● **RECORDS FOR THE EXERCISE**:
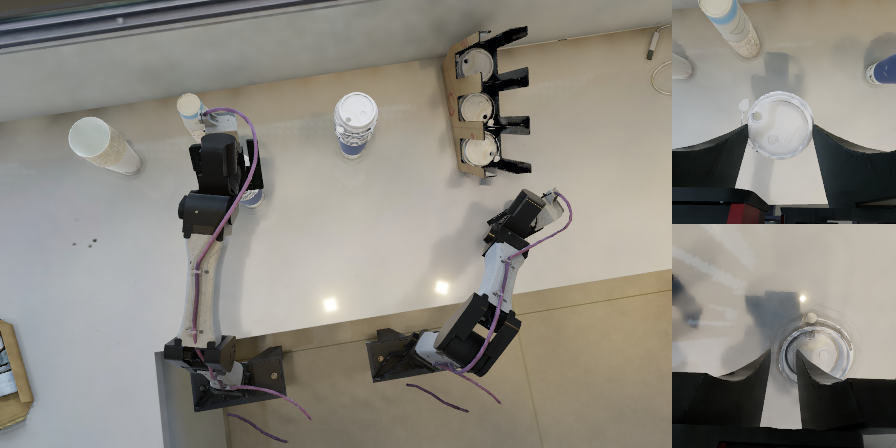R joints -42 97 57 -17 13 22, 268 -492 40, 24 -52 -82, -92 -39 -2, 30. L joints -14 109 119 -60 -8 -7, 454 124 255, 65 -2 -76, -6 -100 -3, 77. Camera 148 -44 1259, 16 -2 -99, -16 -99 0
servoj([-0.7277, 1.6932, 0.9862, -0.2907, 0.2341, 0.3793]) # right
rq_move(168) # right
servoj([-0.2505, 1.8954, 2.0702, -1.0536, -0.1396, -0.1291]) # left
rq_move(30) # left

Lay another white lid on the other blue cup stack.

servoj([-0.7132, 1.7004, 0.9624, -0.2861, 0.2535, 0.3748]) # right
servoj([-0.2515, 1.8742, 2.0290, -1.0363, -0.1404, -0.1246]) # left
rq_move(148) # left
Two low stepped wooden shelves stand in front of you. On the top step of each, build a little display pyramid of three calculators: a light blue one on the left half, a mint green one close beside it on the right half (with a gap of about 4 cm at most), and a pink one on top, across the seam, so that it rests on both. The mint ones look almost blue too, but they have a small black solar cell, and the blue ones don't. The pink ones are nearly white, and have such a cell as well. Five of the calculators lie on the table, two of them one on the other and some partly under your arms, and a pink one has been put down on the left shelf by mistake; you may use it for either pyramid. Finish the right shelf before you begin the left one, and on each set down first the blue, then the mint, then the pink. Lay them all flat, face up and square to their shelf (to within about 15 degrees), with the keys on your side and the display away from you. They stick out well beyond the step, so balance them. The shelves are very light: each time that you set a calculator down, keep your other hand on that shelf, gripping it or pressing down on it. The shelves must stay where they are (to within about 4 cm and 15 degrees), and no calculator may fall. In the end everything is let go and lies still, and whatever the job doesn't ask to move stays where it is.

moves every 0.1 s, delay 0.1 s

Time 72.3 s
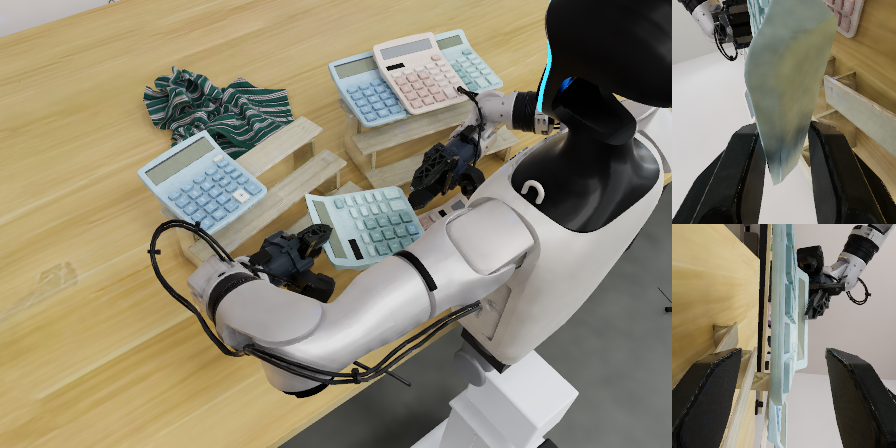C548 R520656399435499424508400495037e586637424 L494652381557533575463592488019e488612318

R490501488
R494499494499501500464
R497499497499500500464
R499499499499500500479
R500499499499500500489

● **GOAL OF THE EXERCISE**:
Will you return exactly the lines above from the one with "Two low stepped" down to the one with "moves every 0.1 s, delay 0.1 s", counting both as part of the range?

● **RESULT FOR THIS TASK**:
Two low stepped wooden shelves stand in front of you. On the top step of each, build a little display pyramid of three calculators: a light blue one on the left half, a mint green one close beside it on the right half (with a gap of about 4 cm at most), and a pink one on top, across the seam, so that it rests on both. The mint ones look almost blue too, but they have a small black solar cell, and the blue ones don't. The pink ones are nearly white, and have such a cell as well. Five of the calculators lie on the table, two of them one on the other and some partly under your arms, and a pink one has been put down on the left shelf by mistake; you may use it for either pyramid. Finish the right shelf before you begin the left one, and on each set down first the blue, then the mint, then the pink. Lay them all flat, face up and square to their shelf (to within about 15 degrees), with the keys on your side and the display away from you. They stick out well beyond the step, so balance them. The shelves are very light: each time that you set a calculator down, keep your other hand on that shelf, gripping it or pressing down on it. The shelves must stay where they are (to within about 4 cm and 15 degrees), and no calculator may fall. In the end everything is let go and lies still, and whatever the job doesn't ask to move stays where it is.

moves every 0.1 s, delay 0.1 s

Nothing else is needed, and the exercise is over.